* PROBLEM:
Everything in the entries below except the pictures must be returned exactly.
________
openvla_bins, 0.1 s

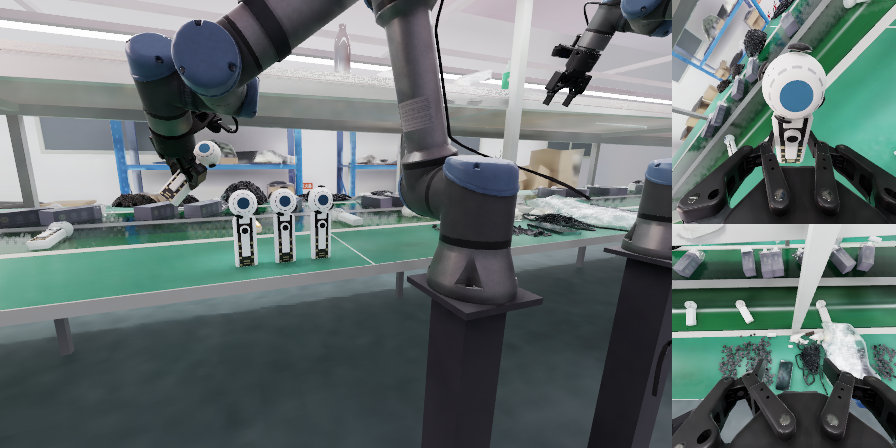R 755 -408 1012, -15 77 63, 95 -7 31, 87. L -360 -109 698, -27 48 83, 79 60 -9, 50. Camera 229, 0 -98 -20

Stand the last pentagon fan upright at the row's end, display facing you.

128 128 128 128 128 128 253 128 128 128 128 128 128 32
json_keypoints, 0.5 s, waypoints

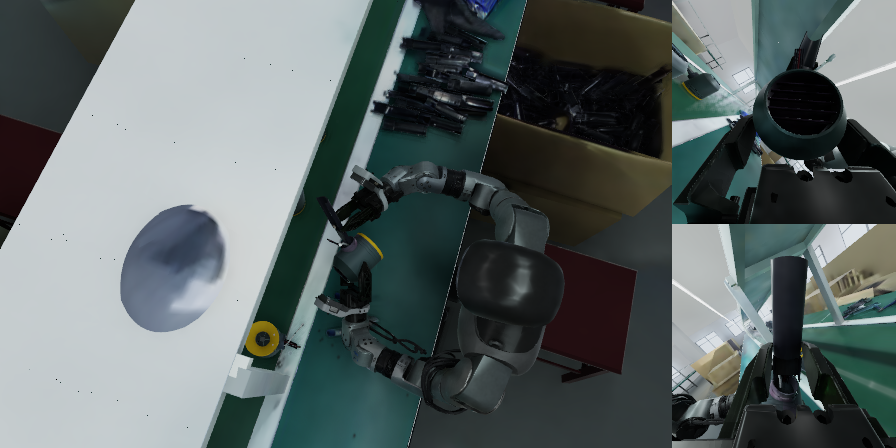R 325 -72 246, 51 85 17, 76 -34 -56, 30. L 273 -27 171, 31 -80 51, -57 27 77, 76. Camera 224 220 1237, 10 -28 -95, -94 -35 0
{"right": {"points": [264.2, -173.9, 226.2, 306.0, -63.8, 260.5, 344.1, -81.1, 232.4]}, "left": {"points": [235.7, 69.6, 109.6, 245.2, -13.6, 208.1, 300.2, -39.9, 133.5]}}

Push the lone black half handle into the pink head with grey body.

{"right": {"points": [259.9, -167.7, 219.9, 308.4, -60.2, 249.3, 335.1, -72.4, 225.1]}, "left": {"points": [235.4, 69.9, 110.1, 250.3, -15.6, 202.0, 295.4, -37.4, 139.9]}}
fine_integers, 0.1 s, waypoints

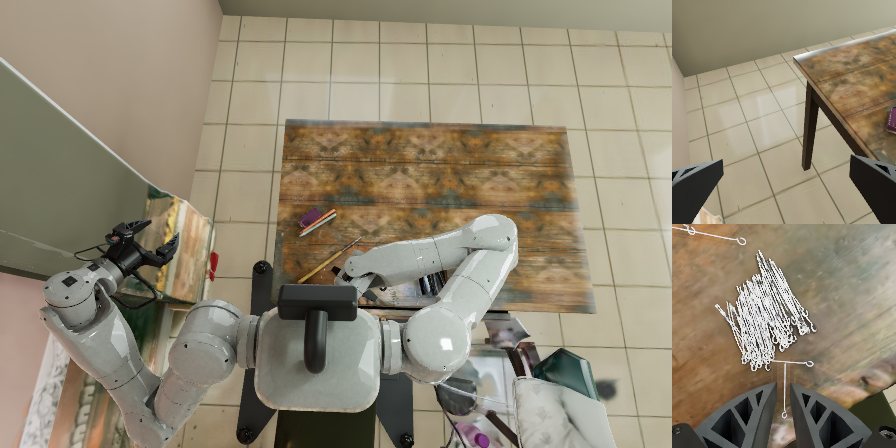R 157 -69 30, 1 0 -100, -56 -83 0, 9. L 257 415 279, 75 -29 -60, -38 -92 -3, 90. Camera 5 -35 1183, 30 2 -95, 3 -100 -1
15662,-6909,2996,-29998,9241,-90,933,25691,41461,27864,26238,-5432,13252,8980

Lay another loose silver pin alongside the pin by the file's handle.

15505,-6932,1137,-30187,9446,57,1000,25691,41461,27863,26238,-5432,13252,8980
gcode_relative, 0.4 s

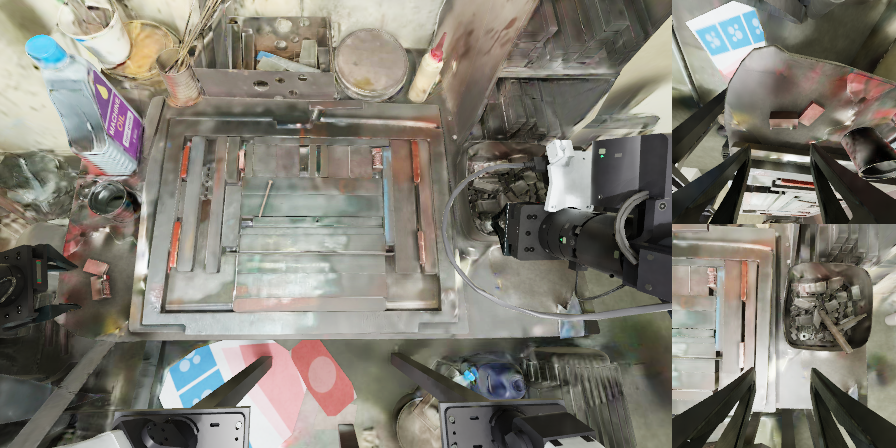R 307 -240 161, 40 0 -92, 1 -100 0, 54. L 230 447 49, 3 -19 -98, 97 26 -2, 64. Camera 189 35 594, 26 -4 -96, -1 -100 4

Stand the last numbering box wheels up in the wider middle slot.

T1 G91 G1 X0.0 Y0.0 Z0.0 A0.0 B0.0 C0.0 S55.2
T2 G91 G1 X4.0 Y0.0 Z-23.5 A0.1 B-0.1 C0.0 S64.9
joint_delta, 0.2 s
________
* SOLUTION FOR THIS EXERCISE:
openvla_bins, 0.1 s

R 755 -408 1012, -15 77 63, 95 -7 31, 87. L -360 -109 698, -27 48 83, 79 60 -9, 50. Camera 229, 0 -98 -20

Stand the last pentagon fan upright at the row's end, display facing you.

128 128 128 128 128 128 253 128 128 128 128 128 128 32
json_keypoints, 0.5 s, waypoints

R 325 -72 246, 51 85 17, 76 -34 -56, 30. L 273 -27 171, 31 -80 51, -57 27 77, 76. Camera 224 220 1237, 10 -28 -95, -94 -35 0
{"right": {"points": [264.2, -173.9, 226.2, 306.0, -63.8, 260.5, 344.1, -81.1, 232.4]}, "left": {"points": [235.7, 69.6, 109.6, 245.2, -13.6, 208.1, 300.2, -39.9, 133.5]}}

Push the lone black half handle into the pink head with grey body.

{"right": {"points": [259.9, -167.7, 219.9, 308.4, -60.2, 249.3, 335.1, -72.4, 225.1]}, "left": {"points": [235.4, 69.9, 110.1, 250.3, -15.6, 202.0, 295.4, -37.4, 139.9]}}
fine_integers, 0.1 s, waypoints

R 157 -69 30, 1 0 -100, -56 -83 0, 9. L 257 415 279, 75 -29 -60, -38 -92 -3, 90. Camera 5 -35 1183, 30 2 -95, 3 -100 -1
15662,-6909,2996,-29998,9241,-90,933,25691,41461,27864,26238,-5432,13252,8980

Lay another loose silver pin alongside the pin by the file's handle.

15505,-6932,1137,-30187,9446,57,1000,25691,41461,27863,26238,-5432,13252,8980
gcode_relative, 0.4 s

R 307 -240 161, 40 0 -92, 1 -100 0, 54. L 230 447 49, 3 -19 -98, 97 26 -2, 64. Camera 189 35 594, 26 -4 -96, -1 -100 4

Stand the last numbering box wheels up in the wider middle slot.

T1 G91 G1 X0.0 Y0.0 Z0.0 A0.0 B0.0 C0.0 S55.2
T2 G91 G1 X4.0 Y0.0 Z-23.5 A0.1 B-0.1 C0.0 S64.9
joint_delta, 0.2 s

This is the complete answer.